I Giudici di Gara

I giudici che "governano" lo svolgimento delle gare di Pattinaggio - Corsa, sono generalmente ex pattinatori o comunque appassionati di questa esaltante disciplina sportiva.

Frequentemente i giudici sono parenti o amici degli atleti o dei loro familiari.
I Giudici sono sicuramente dei "volontari", chi infatti sarebbe disposto a spostarsi (anche fuori regione) e presiedere i campi di gara per molte, molte ore (a volte sotto il sole cocente o addirittura sotto la pioggia) dietro un compenso giornaliero di 20 Euro o poco più, se non un vero volontario ?
Questo deve far riflettere tutti: atleti, allenatori, dirigenti e genitori !..soprattutto quando i Giudici sbagliano.
Più di qualcuno considera ingiustamente i Giudici di Gara come "strani personaggi" dai quali comunque diffidare, in realtà chi ha per "missione" garantire il corretto e leale svolgimento delle gare, specialmente in uno sport dilettantistico, non può che essere persona stimabile.
Certo, sbagliano come tutti noi e come tutti noi provano emozioni, gioie, rabbia o costernazione nel vedere vittorie, gesti di vero far-play, sconfitte e scorrettezze in gara, ma i loro visi e le loro gesta non devono far trasparire nulla! Vi sembra facile?
Per diventare Giudici del CTA, ci si deve preparare bene, si studiano norme e dispense (centinaia di pagine), si devono frequentare i campi di gara ed in fine si devono sostenere severi esami (anche pratici).
Tranne che per gli Indoor, i Giudici vestono sempre di bianco, hanno sempre un distintivo al petto per farsi riconoscere e si dividono i compiti.

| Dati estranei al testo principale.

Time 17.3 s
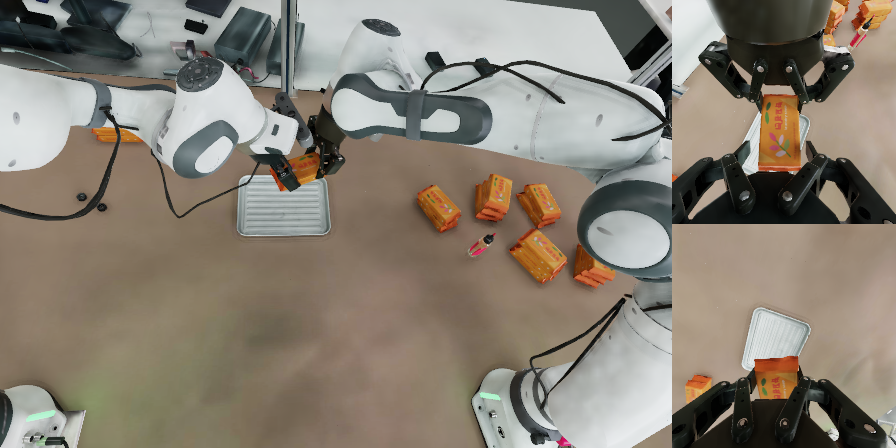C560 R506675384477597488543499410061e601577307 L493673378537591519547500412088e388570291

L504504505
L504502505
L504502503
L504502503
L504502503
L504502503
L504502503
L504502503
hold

Segreteria: per la compilazione del programma gare, conferma atleti, input dei risultati e preparazione delle classifiche.
Partenza: sia lo Starter (con pistola o fischietto) a fianco degli atleti in partenza, sia il ControStarter dietro l'ultimo atleta, pronto a bloccare la gara per false partenze o precoci cadute.
Campana e Contagiri: compito a volte semplicissimo a volte complicatissimo, soprattutto quando nelle gare di fondo si verificano i doppiaggi.
Curva o rettilinei: con "mille occhi" per segnalare le scorrettezze, e talvolta per prevenirle quando urlano "giù le mani!!".
Arrivo: a volte semplici notificatori dei numeri di pettorale, a volte veri e propri "fotofinish" umani, spesso in gruppo con altri giudici.
Arbitro: il vero "capo"! A lui sono demandate tutte le decisioni talvolta suggerite dai suoi colleghi(ammonimenti, squalifiche, convalide, modifiche delle gare, fino alla loro eventuale sospensione in casi estremi). Il Giudice Arbitro si assume tutta la responsabilità della manifestazione.
Si è detto che, pur se in buona fede, queste persone commettono gravi errori, tuttavia è opportuno considerare che, tranne rare eccezioni, il loro "volontariato" tende innanzitutto a proteggere gli atleti, soprattutto quelli più giovani anche se subiscono qualche ammonizione o una squalifica.
E' ormai provato che dopo una squalifica per taglio di percorso o per qualche grave scorrettezza verso un avversario, il giovane atleta memorizza il fatto e evita di ripetere l'errore.
Il richiamo di un giudice, serve a far maturare l'atleta scorretto e a proteggere i suoi onesti avversari, prima di brontolare (o addirittura imprecare) il genitore dovrebbe sempre consultarsi con chi ne sa di più (allenatore o dirigente della squadra) per sapere se l'incomprensibile provvedimento assegnato al proprio figlio era giusto o meno.
Nessun genitore, durante le gare, può rivolgersi ad un Giudice, qualsiasi interpellanza può essere mossa solo dai dirigenti di squadra e comunque solo in precisi momenti.